Tuesday, February 9, 2016

Looking into the sun, effective learning

Sun Set in December Zandvoort Beach The Netherlands
Vicki McGarvey BY-NC-SA
When you look directly into the sun, first you see the beauty and then your eyes start to hurt. This is how I feel sometimes when I try to examine learning processes. Learning can be a wonderful experience however studying effective learning can metaphorically cause you eye strain. Trying to unravel what is effective learning is a complex business, however, this what the University College of London's Coursera delivered MOOC, What Future for Education, is trying to undertake.

This is a self paced MOOC. Given that my completion rate for MOOCs is low compared to my enrolment rate, I am dipping into this, taking the pressure of myself by not completing all the assessed pieces and just engaging with the content. Reflection is an integral part of the course and in the first week, which concentrated on how we learn, we were asked to reflect on successful and unsuccessful learning experiences, as well as our preferred way of learning.

From the age of 7, when I entered a streamed middle school, I stopped enjoying school.  Even though I was in the top stream, I spent most of the years up until high school on the bottom table because academically I found school a challenge. The bottom table was also the naughty table, where the misbehaved were demoted to.  This experience for a long time had an impact on how I saw myself academically and to a certain extent has created a small lifelong dent in my educational confidence. In the 1970s, I saw my inability to keep up with two thirds of my classmates as my fault, now with hindsight and having more knowledge of the learning process, I realise that education was to blame. I am a constructivist leaner and I like to interact whilst learning, I have a good cultural memory, I am not great at remembering details, tests at school were a nightmare for me. My parents said they found it frustrating at the time, they could not understand how I could be so verbally articulate outside of school, but still continue to struggle academically.  My mum even asked if I could be put in a lower stream so that I could be nearer the top of the class, which the teacher reassuringly said was not a good idea.

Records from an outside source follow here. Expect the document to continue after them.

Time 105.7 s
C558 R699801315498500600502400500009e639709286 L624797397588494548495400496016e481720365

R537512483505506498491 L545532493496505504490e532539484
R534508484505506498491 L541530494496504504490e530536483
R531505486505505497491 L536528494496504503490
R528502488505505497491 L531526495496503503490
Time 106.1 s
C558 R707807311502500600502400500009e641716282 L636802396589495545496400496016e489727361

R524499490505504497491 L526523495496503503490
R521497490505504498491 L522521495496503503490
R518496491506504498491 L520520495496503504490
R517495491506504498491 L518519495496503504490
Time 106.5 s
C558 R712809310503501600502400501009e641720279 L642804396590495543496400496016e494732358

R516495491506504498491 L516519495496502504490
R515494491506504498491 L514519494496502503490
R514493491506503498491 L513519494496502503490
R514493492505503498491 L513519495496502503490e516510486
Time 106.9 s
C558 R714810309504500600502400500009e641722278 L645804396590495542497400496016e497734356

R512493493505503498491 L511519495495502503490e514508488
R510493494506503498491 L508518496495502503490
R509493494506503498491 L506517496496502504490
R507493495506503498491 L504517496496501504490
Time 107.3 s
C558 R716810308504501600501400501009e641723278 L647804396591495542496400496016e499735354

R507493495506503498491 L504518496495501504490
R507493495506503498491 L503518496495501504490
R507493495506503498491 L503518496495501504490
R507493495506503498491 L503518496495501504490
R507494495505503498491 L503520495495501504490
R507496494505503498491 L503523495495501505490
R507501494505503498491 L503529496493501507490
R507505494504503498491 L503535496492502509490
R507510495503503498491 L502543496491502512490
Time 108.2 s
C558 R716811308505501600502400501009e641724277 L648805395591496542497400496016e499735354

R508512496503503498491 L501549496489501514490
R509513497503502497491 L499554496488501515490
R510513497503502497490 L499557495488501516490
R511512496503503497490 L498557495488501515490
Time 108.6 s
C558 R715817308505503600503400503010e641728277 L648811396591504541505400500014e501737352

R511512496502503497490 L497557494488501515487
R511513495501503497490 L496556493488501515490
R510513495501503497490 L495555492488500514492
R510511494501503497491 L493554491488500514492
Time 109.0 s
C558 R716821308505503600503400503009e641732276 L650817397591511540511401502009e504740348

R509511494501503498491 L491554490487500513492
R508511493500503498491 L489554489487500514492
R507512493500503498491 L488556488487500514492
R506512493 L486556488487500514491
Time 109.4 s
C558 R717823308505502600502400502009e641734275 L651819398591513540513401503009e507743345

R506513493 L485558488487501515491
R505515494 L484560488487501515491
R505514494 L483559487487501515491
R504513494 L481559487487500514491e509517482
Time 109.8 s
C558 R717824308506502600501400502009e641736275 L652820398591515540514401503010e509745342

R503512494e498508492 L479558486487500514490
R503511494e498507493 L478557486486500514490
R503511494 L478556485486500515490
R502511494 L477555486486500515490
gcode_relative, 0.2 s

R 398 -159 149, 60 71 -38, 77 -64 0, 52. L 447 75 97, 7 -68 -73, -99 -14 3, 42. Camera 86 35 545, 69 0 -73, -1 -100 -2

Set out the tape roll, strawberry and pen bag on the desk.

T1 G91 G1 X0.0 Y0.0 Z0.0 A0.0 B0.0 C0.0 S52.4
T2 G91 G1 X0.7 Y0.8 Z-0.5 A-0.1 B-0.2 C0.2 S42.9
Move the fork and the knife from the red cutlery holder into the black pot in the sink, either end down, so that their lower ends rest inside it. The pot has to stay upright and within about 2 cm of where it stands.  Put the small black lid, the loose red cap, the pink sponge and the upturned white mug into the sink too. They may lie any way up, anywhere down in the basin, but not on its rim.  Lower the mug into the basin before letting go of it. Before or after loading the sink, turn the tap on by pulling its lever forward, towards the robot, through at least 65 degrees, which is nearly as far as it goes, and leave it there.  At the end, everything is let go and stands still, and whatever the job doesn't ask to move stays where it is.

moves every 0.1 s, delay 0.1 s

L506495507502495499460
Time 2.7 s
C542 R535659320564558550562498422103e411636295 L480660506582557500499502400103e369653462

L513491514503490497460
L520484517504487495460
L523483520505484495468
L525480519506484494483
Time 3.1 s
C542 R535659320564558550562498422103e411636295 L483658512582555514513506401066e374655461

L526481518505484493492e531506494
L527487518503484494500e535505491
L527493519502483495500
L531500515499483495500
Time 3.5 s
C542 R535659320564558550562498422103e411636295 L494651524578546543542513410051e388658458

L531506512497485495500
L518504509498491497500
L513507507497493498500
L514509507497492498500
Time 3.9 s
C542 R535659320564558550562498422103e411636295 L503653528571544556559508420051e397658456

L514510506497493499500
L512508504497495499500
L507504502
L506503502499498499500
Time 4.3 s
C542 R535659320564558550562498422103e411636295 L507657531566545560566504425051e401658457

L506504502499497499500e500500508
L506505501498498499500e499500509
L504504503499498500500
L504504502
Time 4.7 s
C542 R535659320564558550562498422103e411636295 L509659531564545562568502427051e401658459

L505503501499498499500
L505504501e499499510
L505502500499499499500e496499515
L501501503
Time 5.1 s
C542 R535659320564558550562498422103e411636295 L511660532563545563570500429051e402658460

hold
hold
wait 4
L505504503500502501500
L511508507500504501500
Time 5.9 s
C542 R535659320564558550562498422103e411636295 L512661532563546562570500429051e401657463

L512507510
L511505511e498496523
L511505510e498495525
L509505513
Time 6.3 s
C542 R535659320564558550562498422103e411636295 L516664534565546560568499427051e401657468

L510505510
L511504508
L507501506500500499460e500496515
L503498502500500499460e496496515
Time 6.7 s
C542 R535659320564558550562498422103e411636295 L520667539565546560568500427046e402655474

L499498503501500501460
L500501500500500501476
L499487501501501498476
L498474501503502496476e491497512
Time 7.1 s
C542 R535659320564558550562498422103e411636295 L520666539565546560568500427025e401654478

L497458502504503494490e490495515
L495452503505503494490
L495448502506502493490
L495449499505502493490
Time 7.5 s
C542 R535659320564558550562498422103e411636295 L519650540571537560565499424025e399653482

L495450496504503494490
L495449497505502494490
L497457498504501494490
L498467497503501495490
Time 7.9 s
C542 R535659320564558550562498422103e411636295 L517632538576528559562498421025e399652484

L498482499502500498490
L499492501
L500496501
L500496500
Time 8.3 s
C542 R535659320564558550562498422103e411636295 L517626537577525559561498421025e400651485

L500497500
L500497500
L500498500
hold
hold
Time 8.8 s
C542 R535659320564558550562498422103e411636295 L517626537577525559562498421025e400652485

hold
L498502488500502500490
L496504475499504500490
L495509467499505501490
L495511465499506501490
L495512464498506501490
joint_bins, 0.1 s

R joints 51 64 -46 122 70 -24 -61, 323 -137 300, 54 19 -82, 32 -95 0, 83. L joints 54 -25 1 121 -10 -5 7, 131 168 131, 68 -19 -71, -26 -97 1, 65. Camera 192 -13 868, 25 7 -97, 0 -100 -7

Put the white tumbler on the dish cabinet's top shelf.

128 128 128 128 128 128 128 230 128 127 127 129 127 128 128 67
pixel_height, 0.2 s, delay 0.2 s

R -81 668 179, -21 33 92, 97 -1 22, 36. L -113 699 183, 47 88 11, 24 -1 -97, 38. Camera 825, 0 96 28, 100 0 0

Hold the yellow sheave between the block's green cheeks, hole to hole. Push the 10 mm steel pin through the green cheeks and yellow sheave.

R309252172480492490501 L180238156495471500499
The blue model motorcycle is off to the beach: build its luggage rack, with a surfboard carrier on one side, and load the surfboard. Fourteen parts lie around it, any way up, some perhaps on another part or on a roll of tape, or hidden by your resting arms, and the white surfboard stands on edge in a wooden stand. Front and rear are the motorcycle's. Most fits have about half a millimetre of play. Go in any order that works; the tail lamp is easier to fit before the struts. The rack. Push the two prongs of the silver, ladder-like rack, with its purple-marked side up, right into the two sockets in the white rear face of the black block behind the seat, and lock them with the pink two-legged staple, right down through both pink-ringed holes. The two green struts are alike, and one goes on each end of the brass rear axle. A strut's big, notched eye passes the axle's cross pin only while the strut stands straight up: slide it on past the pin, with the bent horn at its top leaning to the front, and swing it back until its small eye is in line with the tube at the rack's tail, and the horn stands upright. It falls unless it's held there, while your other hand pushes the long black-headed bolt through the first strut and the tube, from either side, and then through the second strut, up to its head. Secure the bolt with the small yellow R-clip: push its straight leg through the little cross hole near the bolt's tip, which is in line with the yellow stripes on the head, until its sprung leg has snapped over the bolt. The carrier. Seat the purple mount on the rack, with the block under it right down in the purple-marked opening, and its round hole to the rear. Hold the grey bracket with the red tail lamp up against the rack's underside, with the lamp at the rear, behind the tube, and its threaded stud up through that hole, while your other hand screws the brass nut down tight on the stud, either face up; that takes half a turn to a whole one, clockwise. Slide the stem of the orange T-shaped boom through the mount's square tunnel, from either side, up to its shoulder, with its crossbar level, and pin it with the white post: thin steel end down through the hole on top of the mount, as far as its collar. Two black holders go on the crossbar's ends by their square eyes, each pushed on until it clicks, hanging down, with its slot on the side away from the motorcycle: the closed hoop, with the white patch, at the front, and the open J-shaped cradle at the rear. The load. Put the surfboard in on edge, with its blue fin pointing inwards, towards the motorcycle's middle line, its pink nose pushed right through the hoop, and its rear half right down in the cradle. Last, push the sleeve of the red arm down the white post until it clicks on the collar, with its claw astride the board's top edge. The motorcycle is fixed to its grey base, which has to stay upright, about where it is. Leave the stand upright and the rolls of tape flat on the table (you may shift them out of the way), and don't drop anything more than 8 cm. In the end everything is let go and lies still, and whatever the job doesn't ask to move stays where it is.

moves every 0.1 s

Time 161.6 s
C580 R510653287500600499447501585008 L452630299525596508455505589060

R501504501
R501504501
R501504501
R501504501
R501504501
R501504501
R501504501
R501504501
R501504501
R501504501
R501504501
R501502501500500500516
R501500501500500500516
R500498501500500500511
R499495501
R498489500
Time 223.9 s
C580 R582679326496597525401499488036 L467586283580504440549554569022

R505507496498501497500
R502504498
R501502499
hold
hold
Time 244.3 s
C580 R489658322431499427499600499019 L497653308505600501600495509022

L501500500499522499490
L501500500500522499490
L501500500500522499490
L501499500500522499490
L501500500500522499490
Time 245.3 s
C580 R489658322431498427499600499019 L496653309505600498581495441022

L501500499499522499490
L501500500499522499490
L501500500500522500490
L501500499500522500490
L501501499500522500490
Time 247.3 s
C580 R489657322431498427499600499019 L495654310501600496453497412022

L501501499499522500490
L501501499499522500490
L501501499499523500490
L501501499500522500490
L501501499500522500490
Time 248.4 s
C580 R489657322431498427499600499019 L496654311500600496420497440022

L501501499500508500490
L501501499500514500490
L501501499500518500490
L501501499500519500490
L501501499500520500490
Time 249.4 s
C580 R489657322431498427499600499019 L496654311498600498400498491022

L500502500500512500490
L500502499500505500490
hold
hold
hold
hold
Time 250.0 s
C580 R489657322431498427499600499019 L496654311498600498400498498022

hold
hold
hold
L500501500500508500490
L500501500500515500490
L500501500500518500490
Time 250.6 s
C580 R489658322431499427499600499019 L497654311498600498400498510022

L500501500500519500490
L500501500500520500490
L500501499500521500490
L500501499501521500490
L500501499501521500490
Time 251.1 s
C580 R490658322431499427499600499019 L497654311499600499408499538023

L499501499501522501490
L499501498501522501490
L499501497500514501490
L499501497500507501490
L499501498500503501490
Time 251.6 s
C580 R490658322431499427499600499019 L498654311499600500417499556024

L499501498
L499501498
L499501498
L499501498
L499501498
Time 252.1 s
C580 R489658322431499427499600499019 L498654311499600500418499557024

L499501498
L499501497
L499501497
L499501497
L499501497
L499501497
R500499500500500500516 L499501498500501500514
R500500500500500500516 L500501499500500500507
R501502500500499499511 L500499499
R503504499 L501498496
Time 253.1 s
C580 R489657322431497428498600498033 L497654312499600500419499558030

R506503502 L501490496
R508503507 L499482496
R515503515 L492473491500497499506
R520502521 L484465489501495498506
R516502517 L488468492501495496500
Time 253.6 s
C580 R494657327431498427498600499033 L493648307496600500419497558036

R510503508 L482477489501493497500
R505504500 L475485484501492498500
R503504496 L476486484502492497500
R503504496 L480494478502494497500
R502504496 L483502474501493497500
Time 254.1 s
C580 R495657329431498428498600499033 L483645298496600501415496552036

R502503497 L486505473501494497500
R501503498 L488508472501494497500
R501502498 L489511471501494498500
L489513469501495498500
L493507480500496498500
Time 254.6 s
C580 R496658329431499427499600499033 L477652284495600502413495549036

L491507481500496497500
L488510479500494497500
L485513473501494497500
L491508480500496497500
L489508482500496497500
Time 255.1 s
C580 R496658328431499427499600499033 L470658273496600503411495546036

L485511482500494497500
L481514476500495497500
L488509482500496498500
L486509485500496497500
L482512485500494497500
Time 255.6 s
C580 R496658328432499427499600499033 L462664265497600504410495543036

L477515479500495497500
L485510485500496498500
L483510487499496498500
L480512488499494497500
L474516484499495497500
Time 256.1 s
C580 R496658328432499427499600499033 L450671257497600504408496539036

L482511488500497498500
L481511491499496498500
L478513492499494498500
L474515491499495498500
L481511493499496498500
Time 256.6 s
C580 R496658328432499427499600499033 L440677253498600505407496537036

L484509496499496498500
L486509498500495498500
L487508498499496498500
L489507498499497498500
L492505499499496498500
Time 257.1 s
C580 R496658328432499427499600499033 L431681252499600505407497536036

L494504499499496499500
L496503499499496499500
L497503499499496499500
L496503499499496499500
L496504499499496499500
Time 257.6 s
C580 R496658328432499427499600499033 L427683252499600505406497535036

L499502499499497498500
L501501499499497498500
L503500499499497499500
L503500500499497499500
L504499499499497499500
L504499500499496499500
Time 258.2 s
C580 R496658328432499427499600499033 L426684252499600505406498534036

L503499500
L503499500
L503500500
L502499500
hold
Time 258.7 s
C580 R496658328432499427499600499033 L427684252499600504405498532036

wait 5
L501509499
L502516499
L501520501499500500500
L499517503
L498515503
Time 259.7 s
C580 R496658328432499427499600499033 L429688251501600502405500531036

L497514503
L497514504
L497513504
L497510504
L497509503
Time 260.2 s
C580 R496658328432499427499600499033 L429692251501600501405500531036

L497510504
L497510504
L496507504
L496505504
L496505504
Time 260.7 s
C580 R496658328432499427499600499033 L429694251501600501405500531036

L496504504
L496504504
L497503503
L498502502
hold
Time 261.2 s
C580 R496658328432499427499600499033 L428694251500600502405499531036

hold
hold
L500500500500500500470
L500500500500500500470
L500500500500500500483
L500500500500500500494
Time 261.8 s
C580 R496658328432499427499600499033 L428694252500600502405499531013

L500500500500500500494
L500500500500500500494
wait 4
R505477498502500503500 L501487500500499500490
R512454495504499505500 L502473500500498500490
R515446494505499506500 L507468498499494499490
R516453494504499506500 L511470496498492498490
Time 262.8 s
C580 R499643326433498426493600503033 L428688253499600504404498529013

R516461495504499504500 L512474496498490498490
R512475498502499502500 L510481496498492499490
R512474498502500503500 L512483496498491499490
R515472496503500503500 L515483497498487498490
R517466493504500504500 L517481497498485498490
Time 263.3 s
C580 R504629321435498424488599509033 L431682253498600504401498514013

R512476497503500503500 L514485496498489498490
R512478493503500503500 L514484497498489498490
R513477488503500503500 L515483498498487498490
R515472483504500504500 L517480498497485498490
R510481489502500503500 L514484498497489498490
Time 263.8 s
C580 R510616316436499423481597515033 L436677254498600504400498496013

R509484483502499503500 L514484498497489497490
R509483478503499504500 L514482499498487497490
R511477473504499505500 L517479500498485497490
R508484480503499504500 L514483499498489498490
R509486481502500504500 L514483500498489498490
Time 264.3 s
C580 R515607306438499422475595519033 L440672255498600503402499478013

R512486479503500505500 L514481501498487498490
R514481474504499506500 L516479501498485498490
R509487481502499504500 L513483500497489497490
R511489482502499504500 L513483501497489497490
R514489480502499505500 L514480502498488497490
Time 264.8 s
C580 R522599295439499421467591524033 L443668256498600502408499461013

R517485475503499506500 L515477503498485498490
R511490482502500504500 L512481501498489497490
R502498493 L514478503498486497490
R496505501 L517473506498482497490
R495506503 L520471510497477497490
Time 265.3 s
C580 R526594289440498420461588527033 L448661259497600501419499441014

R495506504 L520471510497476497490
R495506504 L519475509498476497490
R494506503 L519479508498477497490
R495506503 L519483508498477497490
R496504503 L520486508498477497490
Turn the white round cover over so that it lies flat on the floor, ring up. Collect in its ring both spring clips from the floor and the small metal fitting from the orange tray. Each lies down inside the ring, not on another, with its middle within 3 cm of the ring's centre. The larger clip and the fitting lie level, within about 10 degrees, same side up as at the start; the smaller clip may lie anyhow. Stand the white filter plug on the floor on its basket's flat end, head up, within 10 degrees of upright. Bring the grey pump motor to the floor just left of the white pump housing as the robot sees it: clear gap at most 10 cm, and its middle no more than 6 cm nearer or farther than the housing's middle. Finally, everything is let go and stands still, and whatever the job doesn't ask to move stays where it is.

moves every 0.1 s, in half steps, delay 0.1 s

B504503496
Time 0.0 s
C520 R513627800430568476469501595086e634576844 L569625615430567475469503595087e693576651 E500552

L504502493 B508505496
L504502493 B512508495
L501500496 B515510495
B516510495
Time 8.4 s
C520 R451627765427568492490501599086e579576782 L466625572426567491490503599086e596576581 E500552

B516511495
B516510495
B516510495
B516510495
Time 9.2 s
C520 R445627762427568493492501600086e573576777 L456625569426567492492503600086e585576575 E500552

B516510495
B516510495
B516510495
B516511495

I continued to be streamed right through high school, and still thought myself academically average, Admittedly I do not have a packed case of O'levels and A'levels, but I got a good degree, an MED and have done well in my professional life, mainly because I think work suits my learning style. Despite this I often say I am academically average, which annoys my husband and quite rightly so. For me, my successes are a result of effective learning, so unsurprisingly I was better at sociology than physics. My husband's education journey was far more challenging, working class Irish parents, failed eleven plus and employment on building sites until his late twenties. This was followed by an educational flourish. Thanks to a funded education access scheme and a free degree, education changed his life. He and many of his peers went on to get good degrees, followed by postgraduate qualifications, in my husband's case two masters. They have continued to make major contributions to society in various professions. This is all because education helped them to escape the predestined career that selective education had planned for them. From labourer to social changer, now that is a wonderful sight for sore eyes.